La verdad es que los occidentales y los musulmanes nos conocemos poco y menos nosotros a ellos que ellos a nosotros, por cuanto nuestros libros sagrados lo son también suyos, mientras el Corán, por estos pagos, ha sido contemplado tradicionalmente como obra del demonio y quintaesencia de la herejía.
Nada sabemos, por ejemplo, de los diez animales admitidos en el paraíso de Mahoma ni de su por qué: la ballena de Jonás, la hormiga de Salomón, el carnero de Ismael, la ternera de Abraham, el borrico de Aasis reina de Saba; la camella del profeta Saleh, el buey de Moisés, el perro de los siete durmientes, el cu-cú de Belkis y el asno del propio profeta.
Y lo de la mujer de los fundamentalistas arranca de muy lejos, de las circunstancias que rodearon la vida de nuestro primer padre: Adán.
Es una historia tan absorbente como una novela de Salman Rushdie. La Tierra se horrorizó al saber las intenciones del Altísimo: «Te la acabará pegando», «seré maldita por su culpa»; pero Él, que estaba acostumbrado a hacer lo que quería, modeló el barro que el terrible Azrael había arrancado al planeta, sin hacer caso de sus súplicas.
Los ángeles se maravillaron de la obra. Todos acudieron a admirarla. A admirarnos. Todos menos Eblis, alias Lucifer, que dio una patada en nuestro primer vientre. No pudo romperla, pero advirtiendo por el sonido que estaba hueca, se dijo: «Esta criatura, siendo hueca, tendrá necesidad de verse saciada a menudo y estará, por consiguiente, atada a todas las tentaciones».
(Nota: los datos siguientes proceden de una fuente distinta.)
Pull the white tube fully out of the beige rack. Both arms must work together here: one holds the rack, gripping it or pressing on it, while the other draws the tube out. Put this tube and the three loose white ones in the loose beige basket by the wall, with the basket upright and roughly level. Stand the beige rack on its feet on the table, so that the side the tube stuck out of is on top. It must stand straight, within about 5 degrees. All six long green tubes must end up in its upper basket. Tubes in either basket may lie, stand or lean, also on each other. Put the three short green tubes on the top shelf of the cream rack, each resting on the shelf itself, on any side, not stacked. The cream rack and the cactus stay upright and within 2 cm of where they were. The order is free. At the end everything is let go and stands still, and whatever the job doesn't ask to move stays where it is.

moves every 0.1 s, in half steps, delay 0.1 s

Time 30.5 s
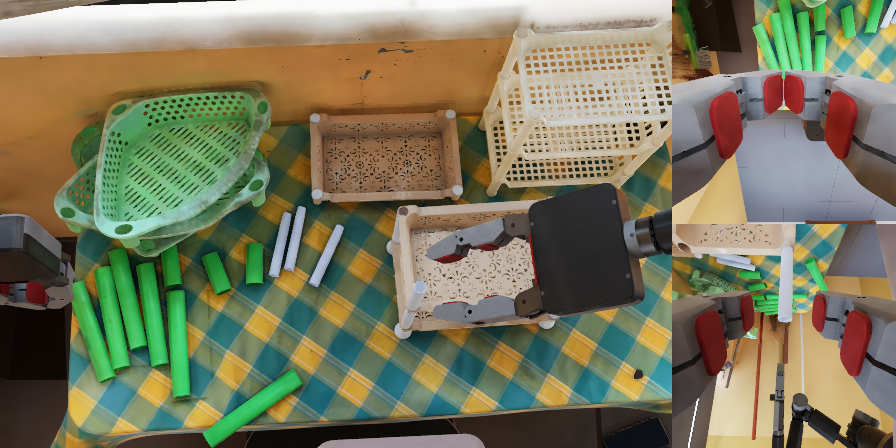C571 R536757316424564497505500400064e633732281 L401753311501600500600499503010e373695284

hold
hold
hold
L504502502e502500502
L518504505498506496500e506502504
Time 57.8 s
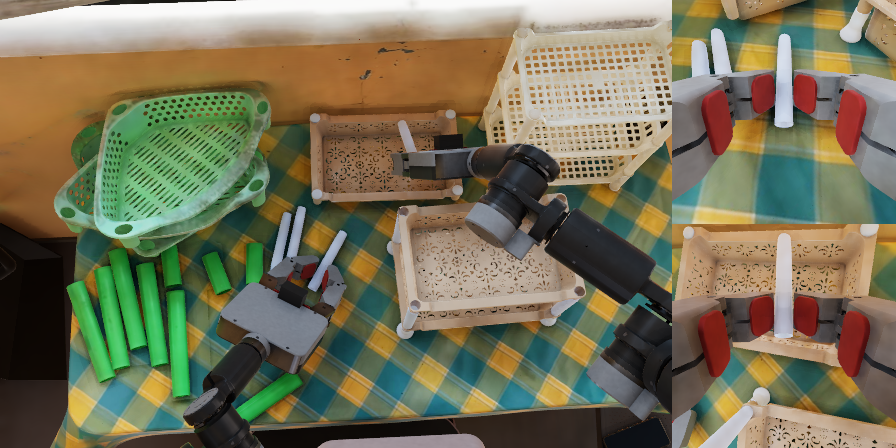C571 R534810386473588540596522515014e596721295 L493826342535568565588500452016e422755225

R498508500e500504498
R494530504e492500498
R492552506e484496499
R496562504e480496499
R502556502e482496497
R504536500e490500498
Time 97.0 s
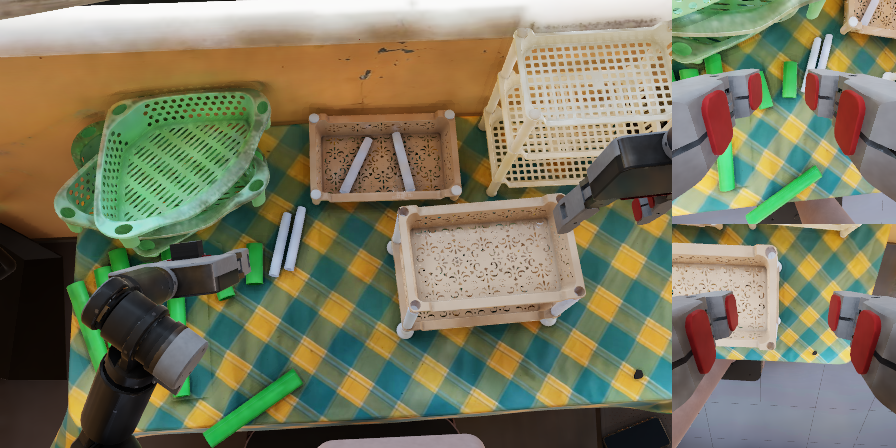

Después ya saben: Dios infundió en la bella escultura un alma que la animó, ordenó a los ángeles que se inclinasen ante ella, cosa que hicieron todos menos Eblis, razón por la que fue expulsado del cielo; del que finalmente fue arrojado Adán, precipitado sobre la montaña de Serendib de la isla de Ceilán. etcétera. Pero Dios no quiso que el primigenio bajase sin nada. Adán cayó con una varita mágica bajo el brazo con la que podía obtener el animal que necesitase con sólo tocar el mar. Lo hizo y surgió la oveja. Eva palmoteó de alegría, ¡yo! y tocando el agua nació el lobo, que se llevó la oveja; Adán hizo entonces el perro, que la recuperó, y así sucesivamente. Adán animales que se quedaban, Eva, alimañas que huían al monte.
Moraleja fundamentalista: lo menos doméstico que tenía Adán en su casa era su mujer.